3.4. Response Surface Methodology Based Optimization
The general intention in an experimental study is to find out the optimal conditions for obtaining the desired results in terms of the quality criteria [35]. RSM was utilized for the investigation of the relationship between inputs and outputs to achieve the optimum results [12]. In this paper, the attempt was to determine the optimum cutting speed, feed rate and cutting edge angle for minimum surface roughness and vibration components. To achieve this, RSM was used since it is commonly employed in machining studies and can give accurate results for single or multiple analyses [14]. Table 7 indicates the RSM parameter design and related predicted responses along with their desirability. To achieve minimum surface roughness and vibration, targets are selected as lower values from the experimental design table. As a result, a multi-criteria optimization approach was selected to obtain the optimum parameters.
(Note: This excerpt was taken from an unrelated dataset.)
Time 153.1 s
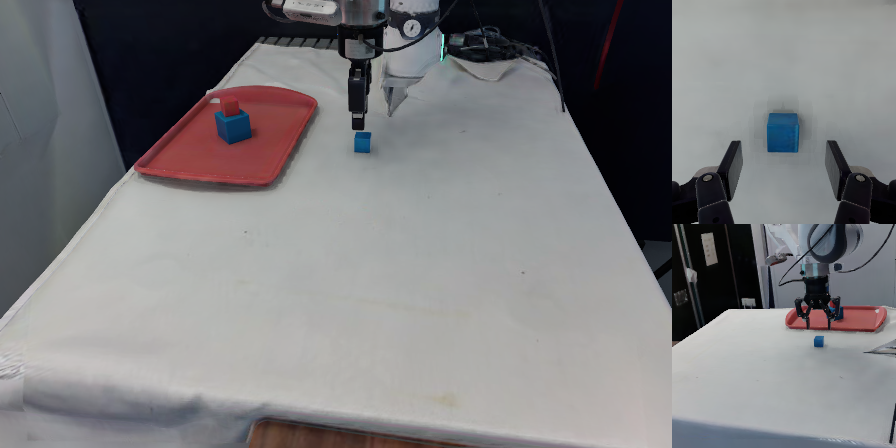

The obtained desirability concerning surface roughness (0.99), tangential vibration (0.77), radial vibration (0.91), axial vibration (0.95) and composite (0.9) show the accuracy of the model, however, needs to be verified.
Table 7
Parameter | Goal | Lower | Target | Upper | Weight | Import | Predicted Value | Desirability |
---|---|---|---|---|---|---|---|---|
Surface Roughness | Min. | 0.53 | 0.53 | 2.78 | 1 | 1 | 0.5415 | 0.99 |
Tangential Vibration | Min. | 53.12 | 53.12 | 71.5 | 1 | 1 | 57.25 | 0.77 |
Radial Vibration | Min. | 50.3 | 50.3 | 69.11 | 1 | 1 | 51.89 | 0.91 |
Axial Vibration | Min. | 50.06 | 50.06 | 56.80 | 1 | 1 | 50.38 | 0.95 |
Desirability | - | - | - | - | - | - | - | 0.90 |
Figure 7 indicates the optimum cutting conditions and related optimized response parameters. High and low show the boundary conditions for cutting conditions and the optimum values are marked in red. y indicates achieved optimum value while d implies the desirability for each parameter. According to results, V = 190 m/min, f = 0.06 mm/rev and κ = 60° should be selected for optimization. As it was stated before, a multi-criteria optimization approach was chosen to obtain minimum surface roughness and vibration components. It was reported that low feed rate and high cutting speed should be selected for minimum surface roughness [35]. Despite there being various studies regarding finding desirable surface roughness based on optimum cutting parameters, it should be investigated further by introducing additional input parameters into the model. For example, cutting edge angle has been researched by very few studies in the past. Moreover, three components of vibration have not been simultaneously optimized before. In this study, RSM based optimization was implemented for multi-criteria optimization of surface roughness and vibration based on three input parameters (cutting speed, feed and cutting edge angle).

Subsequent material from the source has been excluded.